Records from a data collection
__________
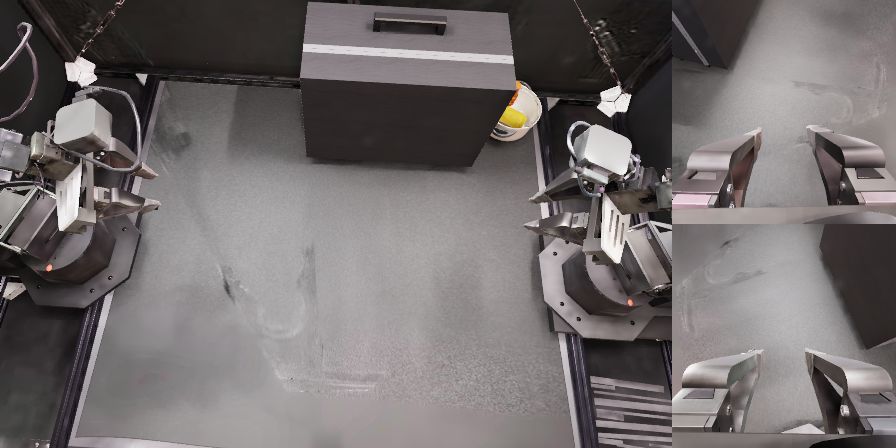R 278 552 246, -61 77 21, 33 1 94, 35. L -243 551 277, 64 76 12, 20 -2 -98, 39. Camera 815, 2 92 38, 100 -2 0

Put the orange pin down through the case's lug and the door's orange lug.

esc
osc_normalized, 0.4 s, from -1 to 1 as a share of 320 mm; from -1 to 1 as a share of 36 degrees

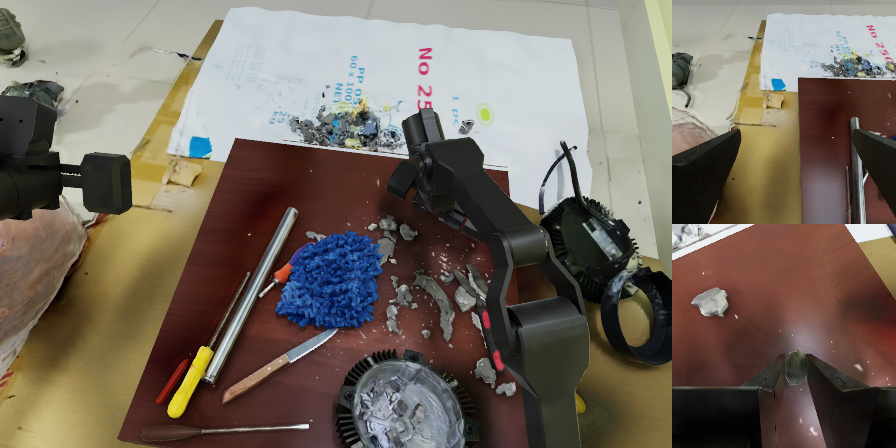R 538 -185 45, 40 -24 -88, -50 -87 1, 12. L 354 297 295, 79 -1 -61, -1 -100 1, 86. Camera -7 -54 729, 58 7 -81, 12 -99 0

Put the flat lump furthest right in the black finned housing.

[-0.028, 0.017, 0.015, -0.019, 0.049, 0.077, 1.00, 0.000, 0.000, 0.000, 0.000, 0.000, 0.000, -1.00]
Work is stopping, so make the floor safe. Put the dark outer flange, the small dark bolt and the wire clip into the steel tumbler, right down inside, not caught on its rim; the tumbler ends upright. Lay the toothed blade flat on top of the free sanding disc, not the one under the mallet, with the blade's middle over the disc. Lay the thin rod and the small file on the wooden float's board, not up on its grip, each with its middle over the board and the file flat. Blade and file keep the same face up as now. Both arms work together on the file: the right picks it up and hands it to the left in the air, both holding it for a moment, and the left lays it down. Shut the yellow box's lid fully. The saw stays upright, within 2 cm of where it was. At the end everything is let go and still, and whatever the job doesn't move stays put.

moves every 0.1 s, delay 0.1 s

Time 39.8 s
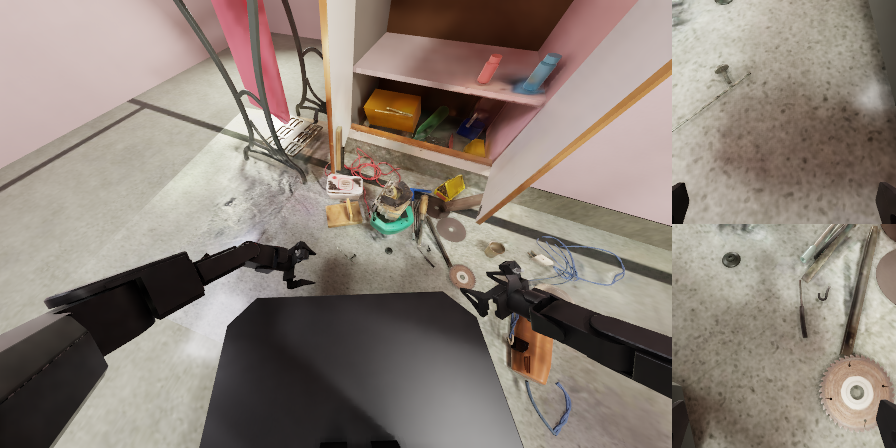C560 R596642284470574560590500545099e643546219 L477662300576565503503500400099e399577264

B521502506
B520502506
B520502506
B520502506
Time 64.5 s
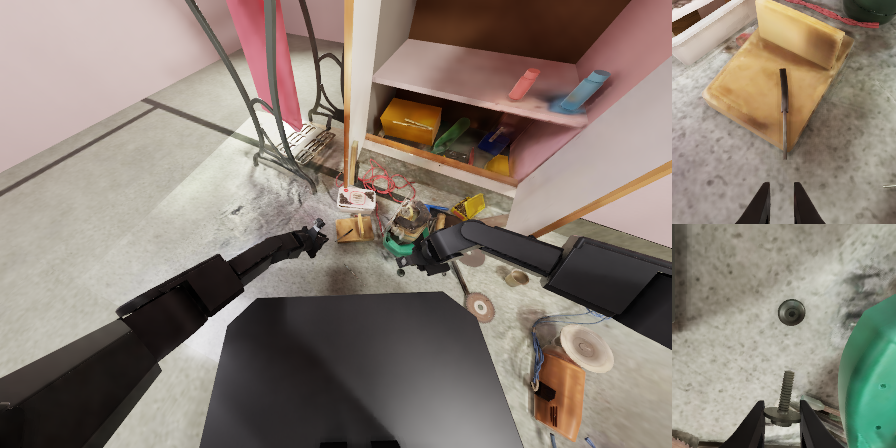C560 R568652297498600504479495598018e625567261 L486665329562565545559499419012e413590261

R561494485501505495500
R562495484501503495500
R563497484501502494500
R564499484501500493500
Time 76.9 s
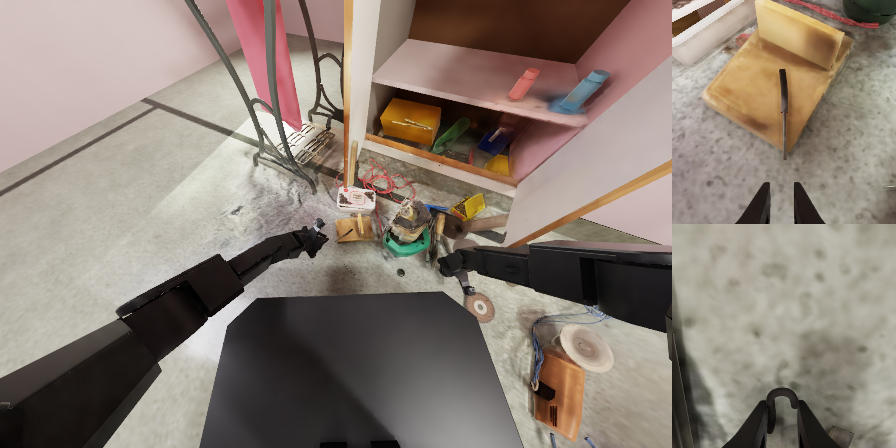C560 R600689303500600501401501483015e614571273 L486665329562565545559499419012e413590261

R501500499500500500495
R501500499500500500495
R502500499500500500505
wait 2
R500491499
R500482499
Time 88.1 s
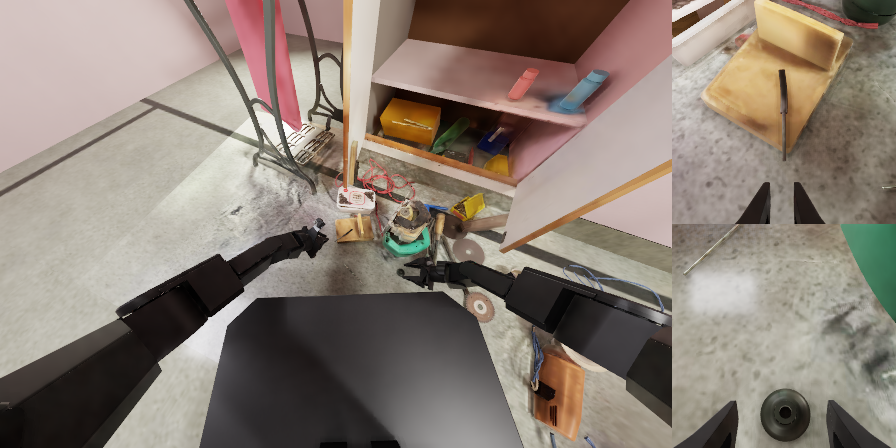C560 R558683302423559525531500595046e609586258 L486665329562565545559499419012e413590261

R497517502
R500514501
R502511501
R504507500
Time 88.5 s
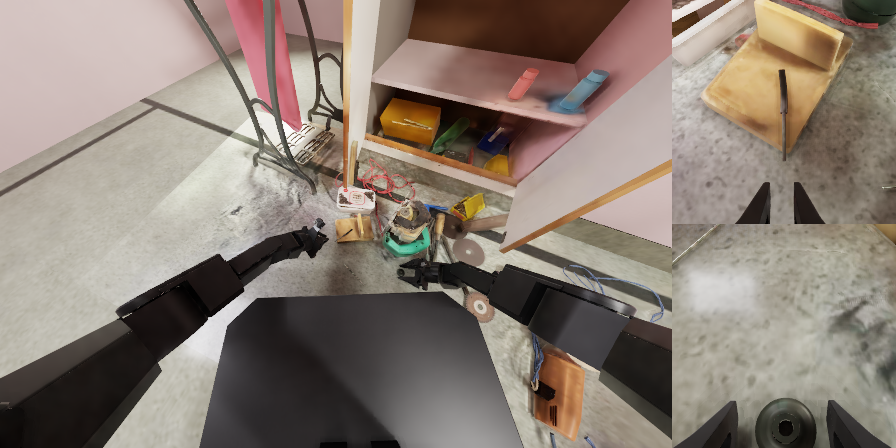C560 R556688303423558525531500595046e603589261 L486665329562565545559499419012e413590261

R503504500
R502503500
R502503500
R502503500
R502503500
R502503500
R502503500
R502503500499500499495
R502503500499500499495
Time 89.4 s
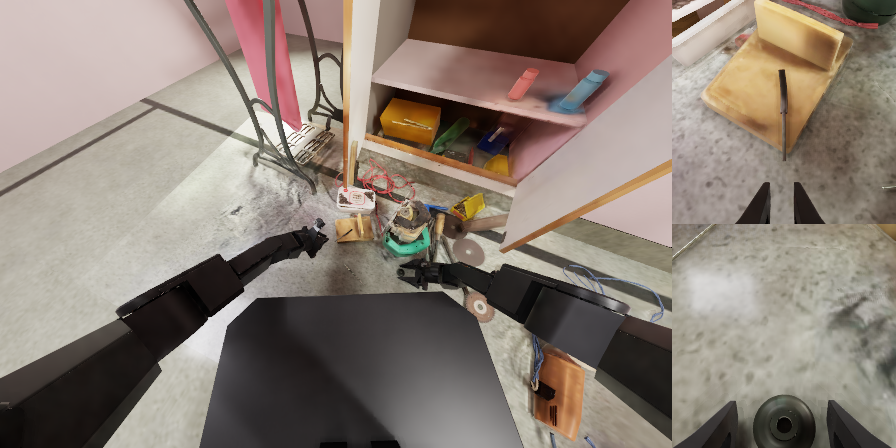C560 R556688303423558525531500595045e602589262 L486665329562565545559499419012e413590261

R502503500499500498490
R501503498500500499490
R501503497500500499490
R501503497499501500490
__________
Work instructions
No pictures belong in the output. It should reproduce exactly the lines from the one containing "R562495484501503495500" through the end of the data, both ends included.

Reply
R562495484501503495500
R563497484501502494500
R564499484501500493500
Time 76.9 s
C560 R600689303500600501401501483015e614571273 L486665329562565545559499419012e413590261

R501500499500500500495
R501500499500500500495
R502500499500500500505
wait 2
R500491499
R500482499
Time 88.1 s
C560 R558683302423559525531500595046e609586258 L486665329562565545559499419012e413590261

R497517502
R500514501
R502511501
R504507500
Time 88.5 s
C560 R556688303423558525531500595046e603589261 L486665329562565545559499419012e413590261

R503504500
R502503500
R502503500
R502503500
R502503500
R502503500
R502503500
R502503500499500499495
R502503500499500499495
Time 89.4 s
C560 R556688303423558525531500595045e602589262 L486665329562565545559499419012e413590261

R502503500499500498490
R501503498500500499490
R501503497500500499490
R501503497499501500490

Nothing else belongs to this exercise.